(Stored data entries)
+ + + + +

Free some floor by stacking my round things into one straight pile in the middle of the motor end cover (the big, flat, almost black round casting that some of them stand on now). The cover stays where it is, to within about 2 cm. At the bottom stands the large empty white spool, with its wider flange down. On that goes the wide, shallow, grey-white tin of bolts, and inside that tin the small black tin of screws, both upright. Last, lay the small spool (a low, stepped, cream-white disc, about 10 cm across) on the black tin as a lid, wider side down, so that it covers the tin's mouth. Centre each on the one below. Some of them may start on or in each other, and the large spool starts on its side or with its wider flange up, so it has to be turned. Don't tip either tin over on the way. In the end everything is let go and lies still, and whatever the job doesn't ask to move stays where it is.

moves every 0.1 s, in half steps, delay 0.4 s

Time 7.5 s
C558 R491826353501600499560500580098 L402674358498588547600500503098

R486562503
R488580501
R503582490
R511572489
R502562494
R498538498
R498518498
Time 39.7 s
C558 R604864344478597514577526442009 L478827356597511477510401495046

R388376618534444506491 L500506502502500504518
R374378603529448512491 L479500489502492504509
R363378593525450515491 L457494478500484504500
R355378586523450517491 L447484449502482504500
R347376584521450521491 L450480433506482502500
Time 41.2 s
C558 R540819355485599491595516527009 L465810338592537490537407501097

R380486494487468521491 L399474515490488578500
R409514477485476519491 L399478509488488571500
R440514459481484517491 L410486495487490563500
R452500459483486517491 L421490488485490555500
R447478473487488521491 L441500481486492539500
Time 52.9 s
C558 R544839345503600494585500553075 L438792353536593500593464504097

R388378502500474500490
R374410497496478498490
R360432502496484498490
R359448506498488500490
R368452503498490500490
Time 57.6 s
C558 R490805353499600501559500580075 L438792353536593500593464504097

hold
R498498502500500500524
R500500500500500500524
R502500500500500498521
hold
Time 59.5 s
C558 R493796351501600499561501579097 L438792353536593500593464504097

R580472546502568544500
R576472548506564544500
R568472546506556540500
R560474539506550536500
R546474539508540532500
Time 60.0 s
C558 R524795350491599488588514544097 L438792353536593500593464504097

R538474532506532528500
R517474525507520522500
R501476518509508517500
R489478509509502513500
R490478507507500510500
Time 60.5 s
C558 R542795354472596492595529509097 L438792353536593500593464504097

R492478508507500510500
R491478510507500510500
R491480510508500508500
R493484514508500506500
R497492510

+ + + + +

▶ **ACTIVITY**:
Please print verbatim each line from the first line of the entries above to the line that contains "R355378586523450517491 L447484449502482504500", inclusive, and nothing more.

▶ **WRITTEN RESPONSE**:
Free some floor by stacking my round things into one straight pile in the middle of the motor end cover (the big, flat, almost black round casting that some of them stand on now). The cover stays where it is, to within about 2 cm. At the bottom stands the large empty white spool, with its wider flange down. On that goes the wide, shallow, grey-white tin of bolts, and inside that tin the small black tin of screws, both upright. Last, lay the small spool (a low, stepped, cream-white disc, about 10 cm across) on the black tin as a lid, wider side down, so that it covers the tin's mouth. Centre each on the one below. Some of them may start on or in each other, and the large spool starts on its side or with its wider flange up, so it has to be turned. Don't tip either tin over on the way. In the end everything is let go and lies still, and whatever the job doesn't ask to move stays where it is.

moves every 0.1 s, in half steps, delay 0.4 s

Time 7.5 s
C558 R491826353501600499560500580098 L402674358498588547600500503098

R486562503
R488580501
R503582490
R511572489
R502562494
R498538498
R498518498
Time 39.7 s
C558 R604864344478597514577526442009 L478827356597511477510401495046

R388376618534444506491 L500506502502500504518
R374378603529448512491 L479500489502492504509
R363378593525450515491 L457494478500484504500
R355378586523450517491 L447484449502482504500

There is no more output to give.